Al decir esto, salieron; Golfín, respirando con placer y fuerza, como el que acaba de soltar un
gran peso, exclamó mirando al cielo:
-Gracias a Dios que os vuelvo a ver, estrellitas del firmamento. Nunca me habéis parecido más
lindas que en este instante.
-Al pasar -dijo el ciego, alargando su mano que mostraba una piedra- he cogido este pedazo de
caliza cristalizada; ¿sostendrá usted que estos cristalitos que mi tacto halla tan bien cortados,
tan finos, y tan bien pegados los unos a los otros no son una cosa muy bella?
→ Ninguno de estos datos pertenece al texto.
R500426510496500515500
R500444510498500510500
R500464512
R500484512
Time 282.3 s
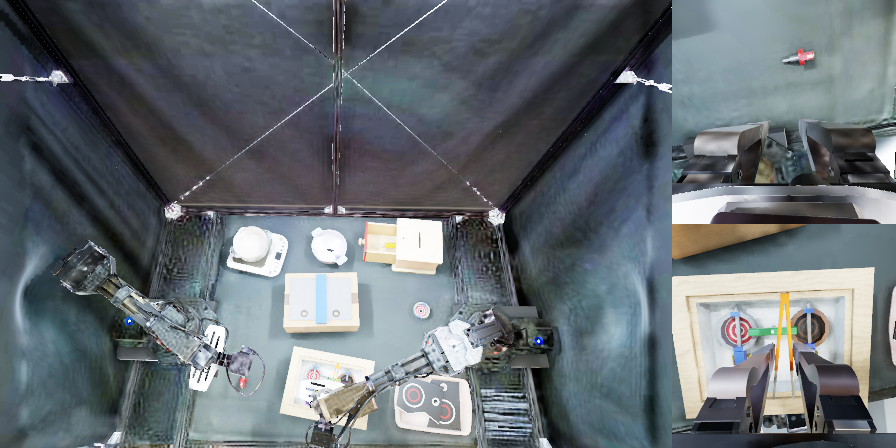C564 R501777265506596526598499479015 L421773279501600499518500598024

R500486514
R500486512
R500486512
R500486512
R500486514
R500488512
Al menos a mí me
lo parece.
Diciéndolo, desmenuzaba los cristales.
-Amigo querido -dijo Golfín con emoción y lástima- es verdaderamente triste que usted no
pueda conocer que ese pedruzco no merece la atención del hombre, mientras esté suspendido
sobre nuestras cabezas el infinito rebaño de maravillosas luces que llenan la bóveda del cielo.
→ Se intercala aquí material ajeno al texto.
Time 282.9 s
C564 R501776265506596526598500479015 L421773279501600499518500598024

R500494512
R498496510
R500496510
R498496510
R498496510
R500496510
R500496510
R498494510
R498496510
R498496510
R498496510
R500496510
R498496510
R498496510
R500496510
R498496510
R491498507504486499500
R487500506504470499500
El ciego volvió su rostro hacia arriba, y dijo con profunda tristeza:
-¿Es verdad que existís, estrellas?
-Dios es inmensamente grande y misericordioso -observó Golfín, poniendo su mano sobre el
hombro de su acompañante-. Quién sabe, quién sabe, amigo mío... Se han visto, se ven todos
los días casos muy raros.
Mientras esto decía, le miraba de cerca, tratando de examinar a la escasa claridad de la noche
las pupilas del joven. Fijo y sin mirada, el ciego volvía sonriendo su rostro hacia donde sonaba
la voz del doctor.
-No tengo esperanza -murmuró.
Habían salido a un sitio despejado. La luna, más clara a cada rato, iluminaba praderas
ondulantes y largos taludes, que parecían las escarpas de inmensas fortificaciones. A la
izquierda y a regular altura vio el doctor un grupo de blancas casas en el mismo borde de la
vertiente.
-Aquí a la izquierda -dijo el ciego- está mi casa. Allá arriba... ¿sabe usted? Aquellas tres casas es
lo que queda del lugar de Aldeacorba de Suso: lo demás ha sido expropiado en diversos años
para beneficiar el terreno; todo aquí debajo es calamina. Nuestros padres vivían sobre miles de
millones sin saberlo.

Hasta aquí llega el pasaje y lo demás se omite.